Samsung coining it, but playing modest

That's the smartphone market for you. For a year or two you can have a hit on your hands and everyone loves you. The next (think HTC, Nokia, Sony etc) the hits don't come and you're written off. Whether Samsung can attenuate the irrational rise and fall of investor and user sentiment by issuing sensible warnings in advance is unlikely, but worth a try.

Samsung has posted a profit rise of 76 per cent as a direct result, it states, of the Galaxy which has now consistently outsold and outgrown the iPhone for the past year. And the trend seems to be accelerating - sales in the final quarter of 2012 rose 19 per cent on the previous year.

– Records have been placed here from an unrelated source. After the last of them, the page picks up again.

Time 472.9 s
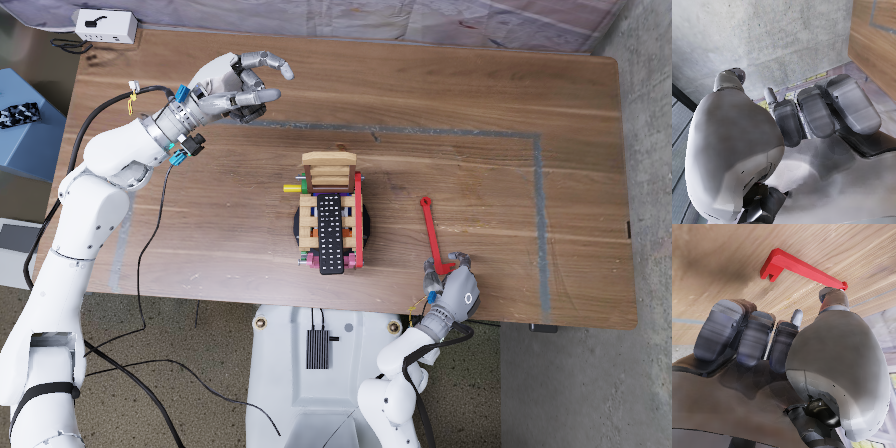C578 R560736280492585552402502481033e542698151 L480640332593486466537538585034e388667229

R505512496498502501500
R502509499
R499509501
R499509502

But all good things must come to an end and Samsung expects sales to tail off in the first quarter this year: partly because it's the seasonal dead spot and partly because the market itself is becoming saturated in the developed world and it's uncertain whether that revenue loss can be made up by the growth of lower-cost smartphones in the developing and emerging markets.

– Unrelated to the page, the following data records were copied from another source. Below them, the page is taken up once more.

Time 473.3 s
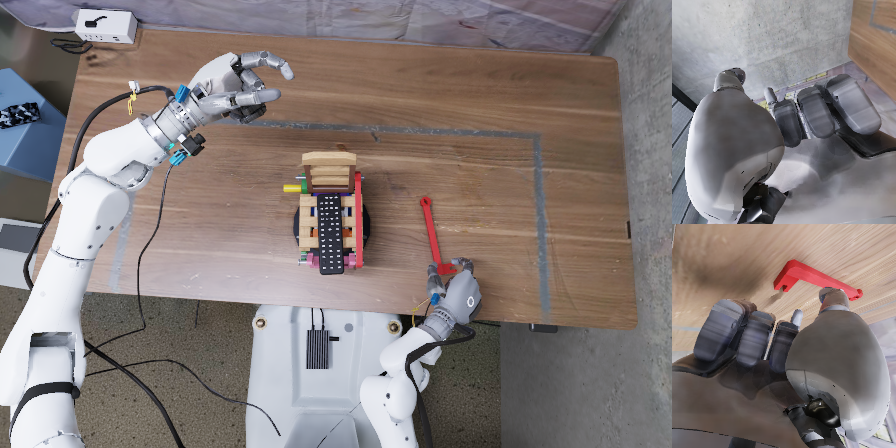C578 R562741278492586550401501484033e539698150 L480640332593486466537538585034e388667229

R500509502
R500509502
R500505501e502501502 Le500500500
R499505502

Still, Samsung may be in a better position to intercept the low-cost smartphone market than Apple which looks likely to stick to its current strategy of 'making the best phone it can' rather than cutting corners, costs and margins to go after the low-end market. Such a move, it's thought, will just jar too much with the Apple corporate culture and brand values.

So while it may not succeed (hence the warning of less profitable times to come) Samsung is going to give it a try - new low-cost Androids are expected from the Korean giant this year to tap the emerging markets. And Samsung is expected to launch a new top-of-the-range flagship smartphone - the Galaxy SIV - to keep on taking share from Apple (it hopes).

But I often wonder how many executives over at Nokia are kicking themselves (those that are still there). The Samsung success story (or something close to it) could so easily have been Nokia's had it just bit the bullet and lined up with the hated Google on Android three or four years ago - surely one of the most dramatic and damaging miscalculations in mobile corporate history?